On Tuesday night, in the early days of summer vacation, upcoming senior Kevin Segal sat in the gymnasium of Portland’s Hall Elementary School with his face buried in one hand.

He was frustrated, fidgeting with his name tag.

As the Board of Education meeting over whether to urge Portland to borrow $70 million in bonds to fund much-needed repair and renovation of four city elementary schools entered its third hour, the 17-year-old student representative for Portland Arts and Technology High School slumped in his chair, impatient with the pace of municipal governance.

“This is the perfect example of the grinding wheels of bureaucracy,” Segal told the room. “We need to vote on this.”

The school board did end up passing the recommendation, kicking it up to Portland’s City Council, which will determine whether to put the question to voters as a ballot issue in November.

But this isn’t the first time the board has recommended upgrades to the schools. Portland’s elementary schools have faced many of the same challenges since long before Segal was born.

Tuesday’s vote represents the seventh concerted effort since the mid-1990s to improve facilities at Portland’s older elementary schools, which have not had major renovations since they were built 55 to 65 years ago.

Between 1994 and 2013, according to a school district timeline of facilities work, Portland has formed task forces and hired architecture firms to develop plans for how to improve the facilities of the city’s aging elementary schools six separate times — and yet many infrastructure issues that have plagued the schools for decades persist today.

In 2013, the board unanimously passed a bond proposal for renovations at the same elementary schools based on a $700,000 study commissioned from an architecture firm.

That proposal never made it out of committee — partly because councilors wanted to prioritize renovating Hall Elementary School, but it was unclear whether state funding would be available for the project billed at nearly $30 million. (The spending for the rebuilding of that school was finally approved in April.)

Segal was not alone in his impatience to see action on the conditions at the Presumpscot, Longfellow, Reiche and Lyseth schools. Board members who remember that last struggle over the issue — and the one before that — say a fix is long past due.

The problems described by parents and students at the school board meeting and in the most recent review by architecture firm, Oak Point Associates, vary by school. At Lyseth and Presumpscot, which serves many of Portland’s lower-income students, mobile trailers intended as a temporary solution to create more classroom space have become a permanent fixture. At Reiche, on the West End, the roof leaks and classrooms are overcrowded. And at Longfellow, there isn’t enough space for special education classes, and the same room serves as both gym and cafeteria.

[MORE: The Hall School needs serious work. But so do these other 4 Portland schools]

This year, state funding was secured to cover 95 percent of a $29.7 million bond to revamp old facilities at Hall Elementary — and Oak Point was re-hired to revise its initial study to address the four other elementary schools.

According to city councilor Justin Costa, the long-standing challenge in finding funds to renovate the elementary schools is tied to both the availability money from the state and how the city managed its long-term infrastructure investments.

Costa, who served on the school board during the 2013 bond proposal, said that recent restructuring of how the city finances major projects creates new possibility for a locally funded bond. But other veteran school board members are concerned that the Council is unlikely to approve the plan similar to the one it shot down three years ago, especially as it would require tax increases.

Just days before Tuesday’s vote, board member Sarah Thompson, the who was chairwoman in 2013, proposed an alternative plan that would cut the bond nearly in half, from $70 to $40 million — suggesting that would be better than nothing. And faced with the prospect of returning to the Council with a $70 million bond proposal, board chair Marnie Morrione, who also served in 2013, said she would strongly advocate for it but also quoted an often-cited definition of insanity: “Doing the same thing over and over again and expecting different results.”

Some city councilors are signalling that these concerns are well founded.

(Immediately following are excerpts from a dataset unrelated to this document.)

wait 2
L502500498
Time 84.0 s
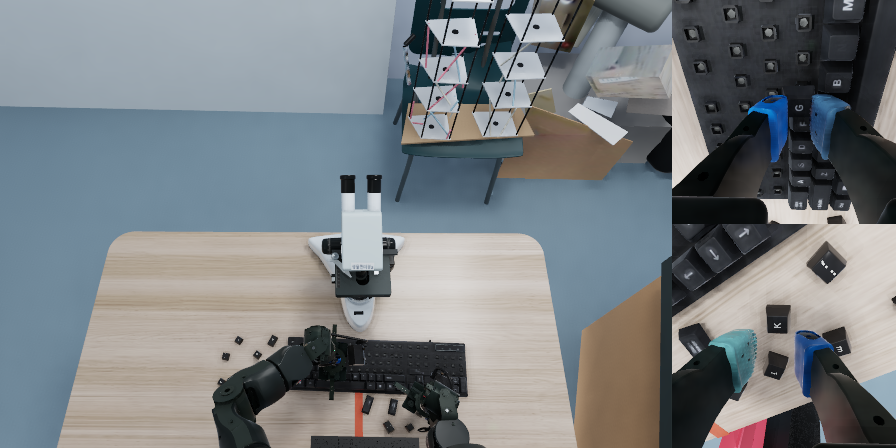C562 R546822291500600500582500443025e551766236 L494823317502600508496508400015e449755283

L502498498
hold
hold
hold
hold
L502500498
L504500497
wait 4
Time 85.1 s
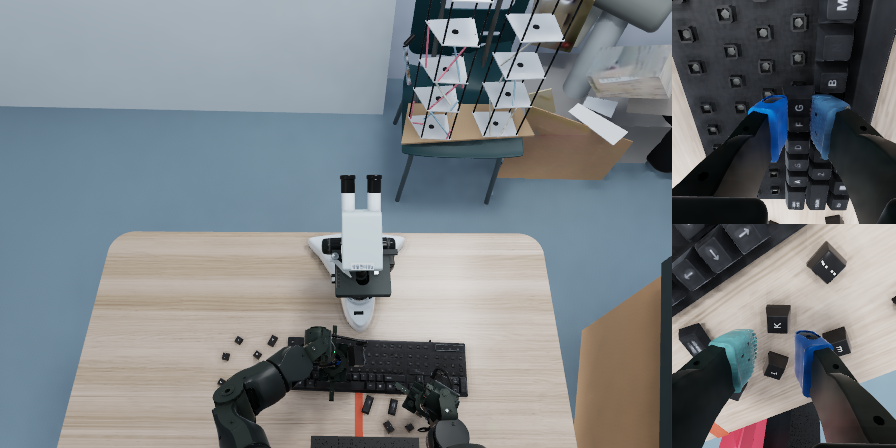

Councilor Nicholas Mavodones, the chairman of the City Council’s finance committee, said that he was open to the idea, but doubted that there was a fiscally responsible way to advance the $70 million bond proposal, which would require an estimated 1 to 1.5 percent tax increase on residents for the first five years.

He also suggested that it would be difficult for the Council complete its vetting of the proposal to meet the deadline to have the measure placed on the November ballot.

“There’s not a lot of time between now and August to address this issue,” said Mavodones. “It’s unfortunate that it’s coming to us at the end of June.”

But many students, parents and political leaders believe the condition of some of Portland’s elementary school has deteriorated to the point that students in the schools that need renovation are not receiving an equal education.

“For decades we’ve studied our schools and for decades we have found our schools are unequal,” said Mayor Ethan Strimling on Tuesday. “That’s amoral on out part.”

Costa said that a failure to act on the schools now will only make the problem harder to fix later.

“The risk of delay is that ultimately we just force ourselves into paying higher construction costs and interest rates down the line,” Costa said. “It’s going to be increasingly difficult to keep families in Portland if our school buildings look like they’re from the ‘50s and ‘60s.”